Jurastes deixar as ruas em paz
Para os papéis desprendidos
Das latrinas urbanas
Não deixarem de circular
Em redemoinhos,
Para a poeira não deixar de entorpecer,
Para as árvores que restam se embrutecerem
Até darem lugar a novas geometrias cinzentas
Tão inúteis quanto as que cerram a coisa pública
Para protegerem-na
Da via pública,
Da vontade pública;
Que é tão nociva
E inconveniente
E temida.
Jurastes por tradicionalismos
E por amontoados de brasões patéticos
Que sustentaríeis a puta da pátria
Mesmo que ela significasse
O masoquismo social que de fato se manifesta.

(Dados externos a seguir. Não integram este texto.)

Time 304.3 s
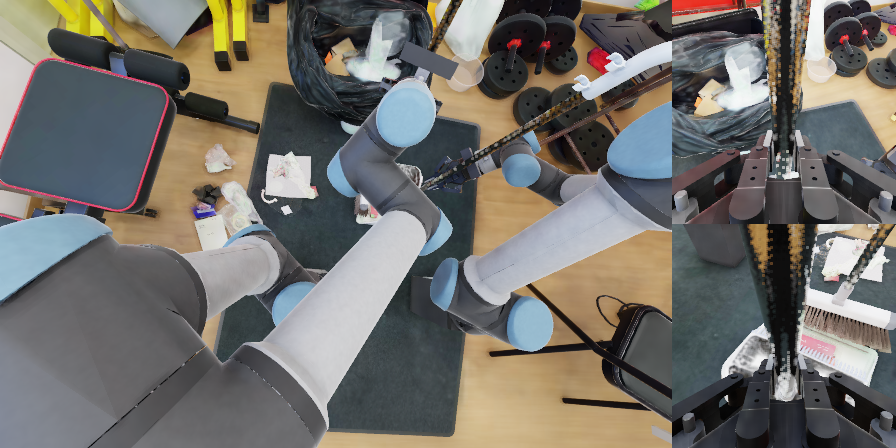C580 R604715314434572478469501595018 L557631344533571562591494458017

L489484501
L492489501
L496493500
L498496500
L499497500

Jurastes o papel dentro de cubículos,
Celebrastes o isolamento,
Masturbastes-vos nos escrutínios
Já muito bem peneirados
E arranjados.
E, por fim,
Pedistes desculpas
Pelo estrondo
E pelo exagero
De cada pequeno sussurro
E cada pequeno suspiro
E cada pequeno choro
E cada pequena vontade
E cada pequena vastidão de sentimentos
Que acometem o interior
- E abrem caminho
Com a violência de uma erupção -
Daqueles que teimam
Em sentir humanidade
E daqueles que insistem
Em não envelhecer
Por mais velhos que já estejam.
E, como eu,
Insistem em perguntar-vos,
Se não vos importais,
E se não vos cansais.
E insistem porque a história ensina
Que a insistência é labareda em eucalipto;
Chamas para quebrar o gelo dos emplastros,
Dos amordaçados de espírito,
Dos desavisados
Dos adormecidos,
Dos jovens envelhecidos
E dos velhos desonrados.
O gelo da engrenagem
Que emperra a esperança
E congela o vento da transformação.
Aceitastes a distopia
Como se destino fosse,
Como dedo divino,
Como ordem natural,
E a defendeis
Em cada esboço de cumplicidade
Impressa no silêncio,
No comodismo,
No derrotismo,
Na apatia patológica,
No consumismo alienante,
Na negação de protagonismo,
Na falta de agitação,
De carnaval,
De poesia,
De música,
De discernimento.
Aceitastes as ruas roubadas,
E higienizadas,
Aceitastes a uniformização da vida
Que não passa de antecipação da morte.
A morte que espreita
Nos bueiros,
Que dança
Nos redemoinhos,
Que se esconde pelas lixeiras,
Mas que só ataca
A quem se nega a viver
E corrói por dentro
Até que só reste carcaça consumidora
Eleitora,
Funcionária
E telespectadora.
Carcaça sem cidadania,
Sem empatia
E sem utopia.
A vossa carcaça,
Vazia,
Moribunda,
Branda,
Costumeira.
A maior crise
É a crise de cada indivíduo
Desprovido de afirmação,
De individualidade
E personalidade.
A lamentação não é uma virtude
E a indiferença nunca é neutra.
Não há maior culpado
Do que quem se resigna;
Não há maior cúmplice
Do que quem não questiona
E não desafia;
Não há maior traição
Do que o jingoísmo.
Por cada canto deste país rapinado,
Por cada esquina fantasma
De cidades desalmadas,
Onde o sorriso não floresce,
E as sementes não são regadas,
E as flores murcham,
E os amores se amaldiçoam,
E as convivências se permutam,
E as artes não engrandecem,
Há uma silhueta.
A silhueta da democracia prostituída.
E vós sois os proxenetas
Sem palavras, sem mãos e sem bolsos.
Políticos são apenas o vosso reflexo;
Os vossos carniceiros não vieram de nenhum lugar
Senão do vosso seio murcho
E dos vossos vícios labregos.
Assumi o timão perante o mar tempestuoso
Ou naufragareis nas profundezas da desonra.